UK Tourists Died From E. Coli Exposure at a Hotel in Egypt
An English couple on vacation in Egypt died in August from illnesses linked to E. coli bacteria while staying at the Red Sea resort of Hurghada, Egypt's Prosecutor Nabil Sadek confirmed Wednesday.
On Aug. 21, John and Susan Cooper died within hours of each other after staying at the five-star Steigenberger Aqua Magic hotel, which they had booked through the travel agency Thomas Cook Group Plc. Following the Coopers' deaths, the travel company hired an independent hygiene specialist and air quality specialist to conduct a series of tests at the hotel. The group promptly flew out the remaining 300 guests who had booked stays through the agency after the food tests and hygiene standards revealed high levels of E. Coli and staphylococcus bacteria, Bloomberg reports.

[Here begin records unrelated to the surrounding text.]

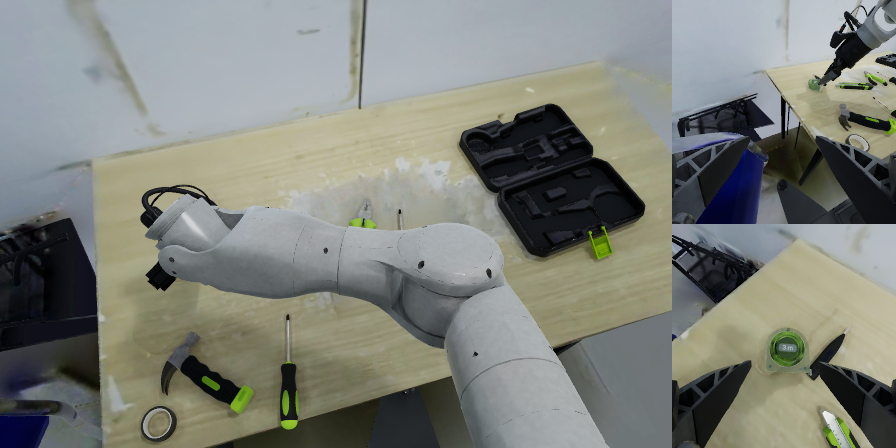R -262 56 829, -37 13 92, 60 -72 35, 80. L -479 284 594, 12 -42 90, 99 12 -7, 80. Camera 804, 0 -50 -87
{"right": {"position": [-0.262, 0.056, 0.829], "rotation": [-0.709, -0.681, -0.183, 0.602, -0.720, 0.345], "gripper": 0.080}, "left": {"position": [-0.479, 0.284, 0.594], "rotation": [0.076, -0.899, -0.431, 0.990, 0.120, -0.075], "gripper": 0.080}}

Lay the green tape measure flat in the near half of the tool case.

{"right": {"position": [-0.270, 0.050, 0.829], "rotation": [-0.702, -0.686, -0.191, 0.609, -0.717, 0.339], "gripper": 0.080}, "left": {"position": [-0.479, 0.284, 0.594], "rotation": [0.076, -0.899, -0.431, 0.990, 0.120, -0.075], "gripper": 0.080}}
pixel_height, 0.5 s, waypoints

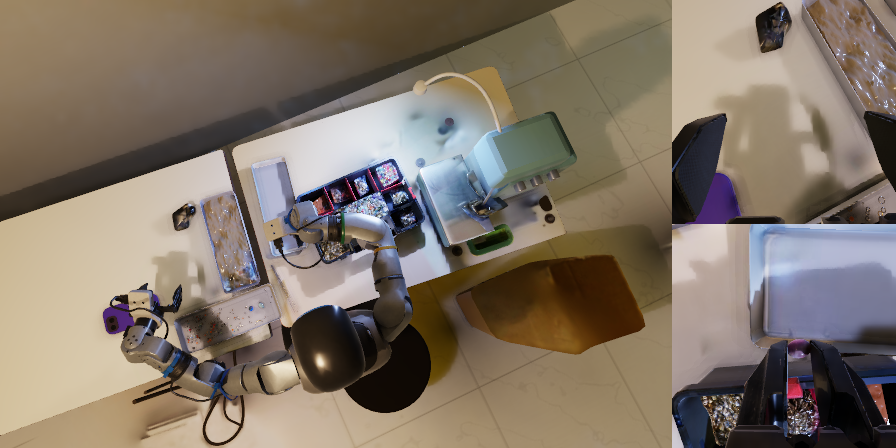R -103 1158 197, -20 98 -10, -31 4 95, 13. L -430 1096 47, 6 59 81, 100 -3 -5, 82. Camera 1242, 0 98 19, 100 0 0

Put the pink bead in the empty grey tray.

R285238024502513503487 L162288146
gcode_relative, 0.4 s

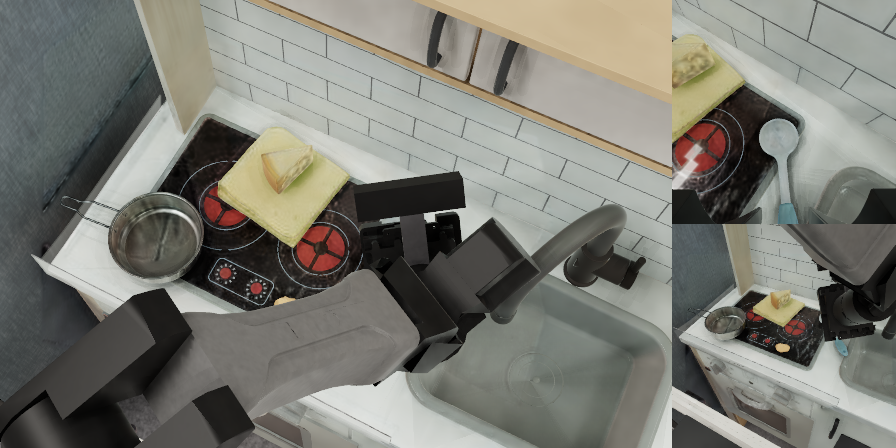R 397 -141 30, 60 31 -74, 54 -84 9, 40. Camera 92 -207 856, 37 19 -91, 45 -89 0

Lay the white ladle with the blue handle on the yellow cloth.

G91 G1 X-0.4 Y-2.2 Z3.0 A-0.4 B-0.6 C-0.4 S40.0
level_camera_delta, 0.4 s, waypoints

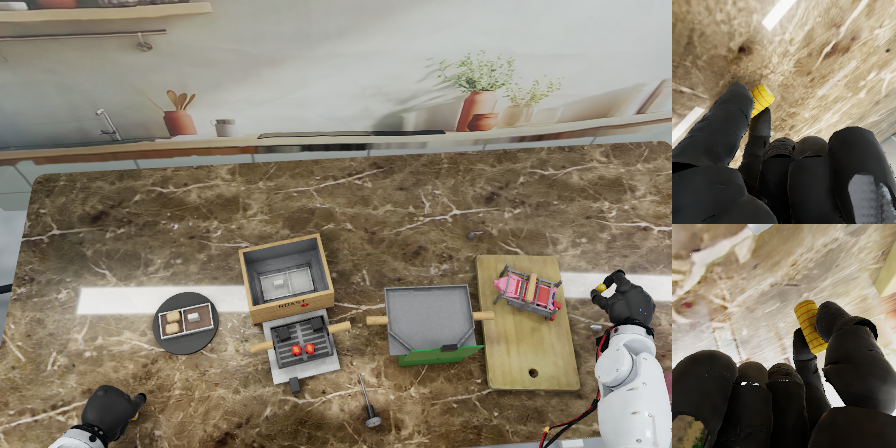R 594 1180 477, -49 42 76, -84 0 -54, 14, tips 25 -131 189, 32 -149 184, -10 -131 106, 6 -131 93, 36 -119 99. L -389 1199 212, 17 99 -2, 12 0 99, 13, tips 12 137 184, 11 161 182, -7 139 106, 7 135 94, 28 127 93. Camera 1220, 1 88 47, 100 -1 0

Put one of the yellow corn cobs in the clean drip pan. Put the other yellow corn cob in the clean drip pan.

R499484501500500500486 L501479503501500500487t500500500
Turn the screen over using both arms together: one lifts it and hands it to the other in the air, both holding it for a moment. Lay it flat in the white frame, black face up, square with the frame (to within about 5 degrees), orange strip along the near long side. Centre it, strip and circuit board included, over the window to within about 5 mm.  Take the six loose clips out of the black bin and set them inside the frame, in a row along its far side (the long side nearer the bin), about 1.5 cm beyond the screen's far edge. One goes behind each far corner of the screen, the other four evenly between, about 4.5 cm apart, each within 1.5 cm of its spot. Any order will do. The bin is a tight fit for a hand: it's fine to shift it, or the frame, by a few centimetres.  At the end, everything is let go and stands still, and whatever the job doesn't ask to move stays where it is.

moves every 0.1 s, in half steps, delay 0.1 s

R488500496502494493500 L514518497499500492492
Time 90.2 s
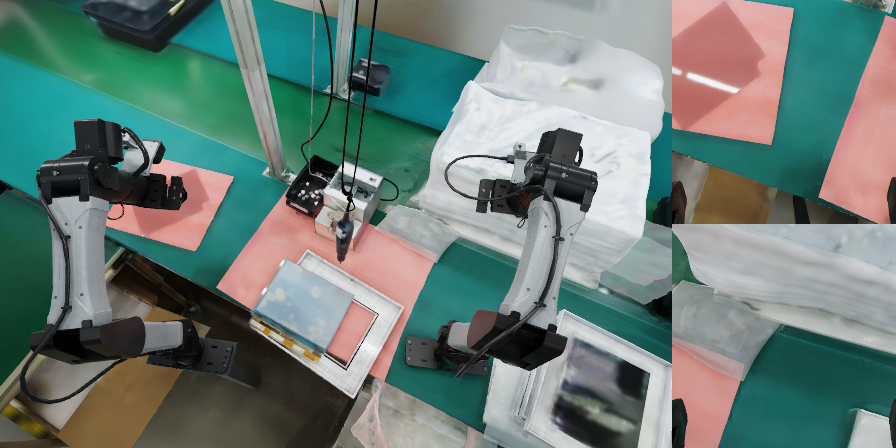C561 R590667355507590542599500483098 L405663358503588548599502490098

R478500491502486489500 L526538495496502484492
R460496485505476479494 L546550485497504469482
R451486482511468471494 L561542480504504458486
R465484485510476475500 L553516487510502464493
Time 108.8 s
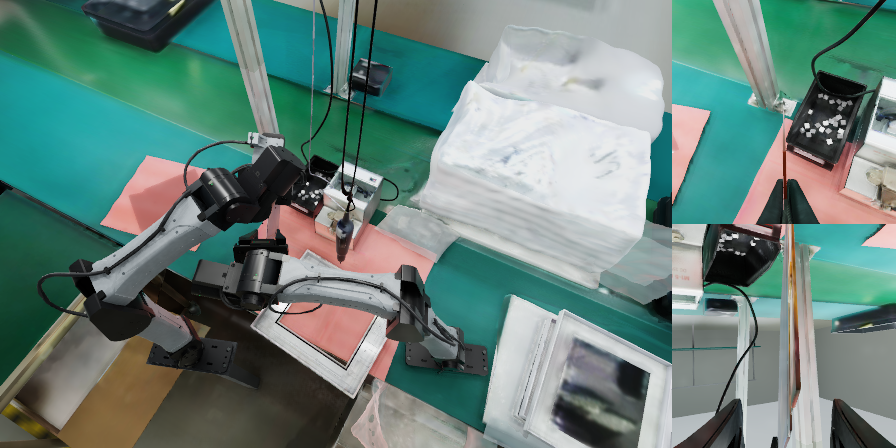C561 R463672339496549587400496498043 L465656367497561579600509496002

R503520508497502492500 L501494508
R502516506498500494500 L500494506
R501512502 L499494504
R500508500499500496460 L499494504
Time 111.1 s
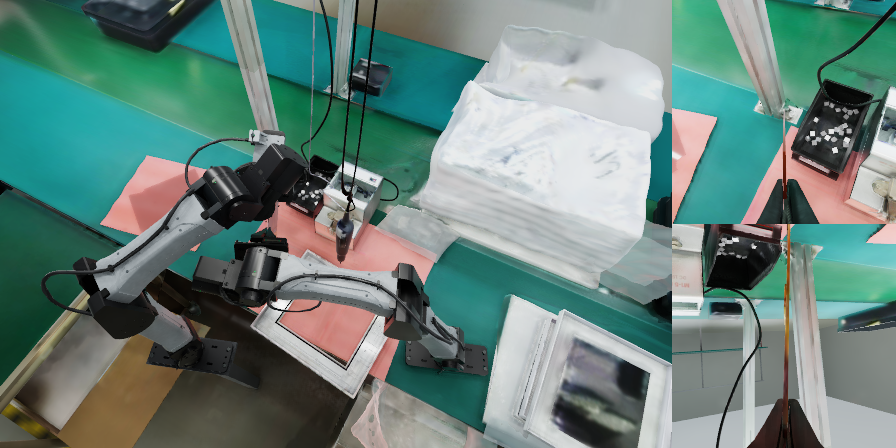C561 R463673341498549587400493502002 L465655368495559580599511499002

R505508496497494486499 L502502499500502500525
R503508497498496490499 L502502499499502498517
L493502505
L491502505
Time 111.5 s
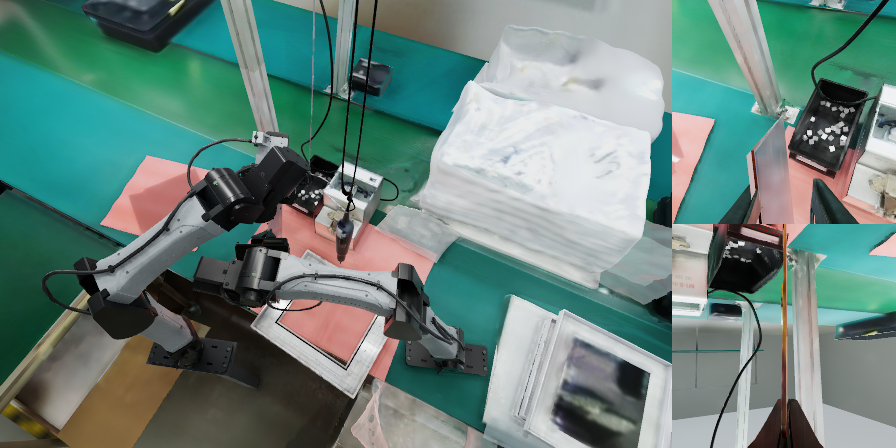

Autopsy reports showed that John Cooper, 69, suffered acute intestinal dysentery caused by E. coli, and Susan Cooper, 64, suffered Hemolytic-uremic syndrome (HUS), likely because of E. coli, Sadek said in a statement.
The autopsies also showed "no criminal violence" was involved in the deaths, and other tests found no toxic gas emissions or leaks in the couple's room, the statement said. Additionally, air and water tests came back normal. An initial medical examination of John Cooper showed he had suffered acute circulatory collapse and a sudden cardiac arrest. Officials also said Susan Cooper was later rushed to hospital after fainting and underwent resuscitation attempts for 30 minutes before she died.
Thomas Cook noted Sadek's announcement but did not release an immediate comment. The agency said it had not seen the full report and needed time for its own experts to review it. The group said in a previous statement that it is putting together a compensation package for all customers who became ill while staying at the Steigenberger Aqua Magic Hotel in Hurghada during August.